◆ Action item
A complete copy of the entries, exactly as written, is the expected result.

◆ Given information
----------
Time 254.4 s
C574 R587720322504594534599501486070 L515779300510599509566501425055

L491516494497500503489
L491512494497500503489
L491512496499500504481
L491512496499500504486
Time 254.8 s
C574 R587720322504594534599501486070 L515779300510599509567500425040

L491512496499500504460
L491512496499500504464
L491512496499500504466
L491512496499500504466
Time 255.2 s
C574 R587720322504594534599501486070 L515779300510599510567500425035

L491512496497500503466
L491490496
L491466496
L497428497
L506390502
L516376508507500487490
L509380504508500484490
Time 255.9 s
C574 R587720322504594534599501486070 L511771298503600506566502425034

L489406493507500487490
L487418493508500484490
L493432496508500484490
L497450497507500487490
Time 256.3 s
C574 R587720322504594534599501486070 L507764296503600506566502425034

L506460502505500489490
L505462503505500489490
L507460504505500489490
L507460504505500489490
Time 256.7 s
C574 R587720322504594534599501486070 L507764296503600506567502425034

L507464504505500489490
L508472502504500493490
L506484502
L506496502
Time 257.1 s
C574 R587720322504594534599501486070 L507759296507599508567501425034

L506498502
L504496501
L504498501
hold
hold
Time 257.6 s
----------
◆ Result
Time 254.4 s
C574 R587720322504594534599501486070 L515779300510599509566501425055

L491516494497500503489
L491512494497500503489
L491512496499500504481
L491512496499500504486
Time 254.8 s
C574 R587720322504594534599501486070 L515779300510599509567500425040

L491512496499500504460
L491512496499500504464
L491512496499500504466
L491512496499500504466
Time 255.2 s
C574 R587720322504594534599501486070 L515779300510599510567500425035

L491512496497500503466
L491490496
L491466496
L497428497
L506390502
L516376508507500487490
L509380504508500484490
Time 255.9 s
C574 R587720322504594534599501486070 L511771298503600506566502425034

L489406493507500487490
L487418493508500484490
L493432496508500484490
L497450497507500487490
Time 256.3 s
C574 R587720322504594534599501486070 L507764296503600506566502425034

L506460502505500489490
L505462503505500489490
L507460504505500489490
L507460504505500489490
Time 256.7 s
C574 R587720322504594534599501486070 L507764296503600506567502425034

L507464504505500489490
L508472502504500493490
L506484502
L506496502
Time 257.1 s
C574 R587720322504594534599501486070 L507759296507599508567501425034

L506498502
L504496501
L504498501
hold
hold
Time 257.6 s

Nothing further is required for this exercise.